Training - 4 hours 50 mins - 25km - 21C - medium pack
Medication - increased normal dosage by 6 units in the morning
Entry for March 21, 2009
Great walk today. The learnings are settling in now to become the modus operandi. This morning I used all of the learnings to determine the medication dosage, the amount of fruit strips and sports gels. I also used them to determine when I had rest breaks, how long the breaks were and what "housekeeping" I did during each. Even though this sounds all very anal, it is important that I get as much of this stuff sorted out to the point of not requiring any thinking at all.

Conclusions from today are:
- the rehydration solution is spectacularly successful
- the almonds really help to reduce the feelings of wanting to throw up from too many fruit strips
- the scheduled rests WORK
- the main issue that I'm going to face in the Sahara is sore feet

The sore feet thing is interesting. I've got good boots, good socks and have visited a sport's foot specialist twice. I now think that superman himself would end up with sore feet. By the end of 40km, the feet simply "hurt". It's like walking on slabs of bleeding meat. But when the walk is over, it only takes an hour or so for them to come good. So I don't see a problem from my feet from walking day after day.

Sugar? Zero issues. I think I can tick that one off as a done deal.

Training - 8 hours 50 mins - 43km - 34C - medium pack
Medication - increased normal dosage by 9 units in the morning
Entry for March 28, 2009
All the training is coming together. Everything clicked together today and worked beautifully. I didn't have any issues at all, apart from sore feet.

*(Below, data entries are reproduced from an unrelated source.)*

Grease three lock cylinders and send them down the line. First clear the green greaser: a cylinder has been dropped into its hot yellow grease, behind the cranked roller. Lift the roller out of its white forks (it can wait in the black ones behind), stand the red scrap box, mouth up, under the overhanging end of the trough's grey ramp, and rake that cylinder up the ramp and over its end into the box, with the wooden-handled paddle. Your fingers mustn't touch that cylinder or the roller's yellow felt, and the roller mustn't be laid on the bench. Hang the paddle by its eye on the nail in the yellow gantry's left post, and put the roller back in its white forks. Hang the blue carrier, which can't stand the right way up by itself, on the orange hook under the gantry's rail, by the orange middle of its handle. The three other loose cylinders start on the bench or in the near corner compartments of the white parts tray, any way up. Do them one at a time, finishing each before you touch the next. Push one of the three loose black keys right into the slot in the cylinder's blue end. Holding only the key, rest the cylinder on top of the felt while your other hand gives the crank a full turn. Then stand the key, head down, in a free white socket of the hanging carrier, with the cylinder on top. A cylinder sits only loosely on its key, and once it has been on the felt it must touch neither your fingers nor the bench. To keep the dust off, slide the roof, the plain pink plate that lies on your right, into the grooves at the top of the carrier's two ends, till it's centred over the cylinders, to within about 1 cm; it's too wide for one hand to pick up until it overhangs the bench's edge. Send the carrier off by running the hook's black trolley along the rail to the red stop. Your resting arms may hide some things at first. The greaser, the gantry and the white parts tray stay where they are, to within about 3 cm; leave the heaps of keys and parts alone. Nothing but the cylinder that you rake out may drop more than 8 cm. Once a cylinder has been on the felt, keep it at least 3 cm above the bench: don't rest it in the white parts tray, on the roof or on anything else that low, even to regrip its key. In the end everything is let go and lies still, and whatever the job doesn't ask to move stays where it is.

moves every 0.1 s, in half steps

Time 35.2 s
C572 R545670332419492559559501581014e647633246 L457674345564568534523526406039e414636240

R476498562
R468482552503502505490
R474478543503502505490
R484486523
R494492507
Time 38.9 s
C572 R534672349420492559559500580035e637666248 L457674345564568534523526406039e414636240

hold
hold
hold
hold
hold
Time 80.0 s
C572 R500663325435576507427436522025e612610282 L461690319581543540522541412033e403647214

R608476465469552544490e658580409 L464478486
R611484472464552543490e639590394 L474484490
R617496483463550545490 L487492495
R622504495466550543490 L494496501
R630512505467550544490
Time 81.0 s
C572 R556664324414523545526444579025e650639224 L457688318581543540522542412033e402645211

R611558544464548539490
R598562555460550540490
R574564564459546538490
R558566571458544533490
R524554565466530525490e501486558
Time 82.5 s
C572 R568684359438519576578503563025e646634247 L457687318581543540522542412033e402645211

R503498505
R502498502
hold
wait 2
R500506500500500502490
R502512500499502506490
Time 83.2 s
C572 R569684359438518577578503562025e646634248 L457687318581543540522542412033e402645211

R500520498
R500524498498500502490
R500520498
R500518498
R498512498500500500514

But even with the feet, I've started a different way of tying my boots (this is getting quite intense, don't you agree) that has alleviated the pressure I was getting that was causing me grief. However now I've got my very first blister, this one on the ball of my foot, which must be a result of the loosening of the boot around the bottom part of my foot. Now I expect I will be going through a period where I'll be getting an occassional blister while that part of my foot toughens up. There is no Punch without Judy.

Sore feet - Again I was at the end of my string for the last 5 km, but experience has taught me that it's not really pain and to just keep going. I was still walking at almost the same pace, but every step was painful. Yes I had the small blister on my right foot, but that wasn't the pain. The pain just comes from everywhere and with every step. When I do the 100km in 5 weeks, we'll be having proper sit down rests. If we did the whole 100km at the same pace I was travelling yesterday, we'd have it complete withing 22 hours. But instead we'll be taking 26 to 28 hours, so that's more and longer rests. That should make it OK. I need to go out today to buy the little headlamp I'll need for both the 100km event and the MdS.

There was one observation that I found interesting. Last time I did this same walk, I commented on the surprising disinterest shown by many of the people I passed on the track. Yesterday I had the Australian flag that I'll be carrying during the event and what a difference that made. Suddenly people were smiling and saying hello and even asking what I was training for. Not many people mind you, but many more than in the past. So the flag is proving to be a great marketing tool.

Sugar? Zero issues.

Training - 12 hours 0 minutes  - 55km - 26C - medium pack
Medication - increased normal dosage by 11 units in the morning
Entry for March 30, 2009
Oh dear, oh dear, oh dear. I got my first blister on Saturday and am suffering hugely. I've had it lanced and am now whining a lot. I hope it fixes itself up before next weekend. Looking on the bright side though, it does give me a chance to work out how to prevent, treat and manage a bad blister so I can do it if necessary during the event.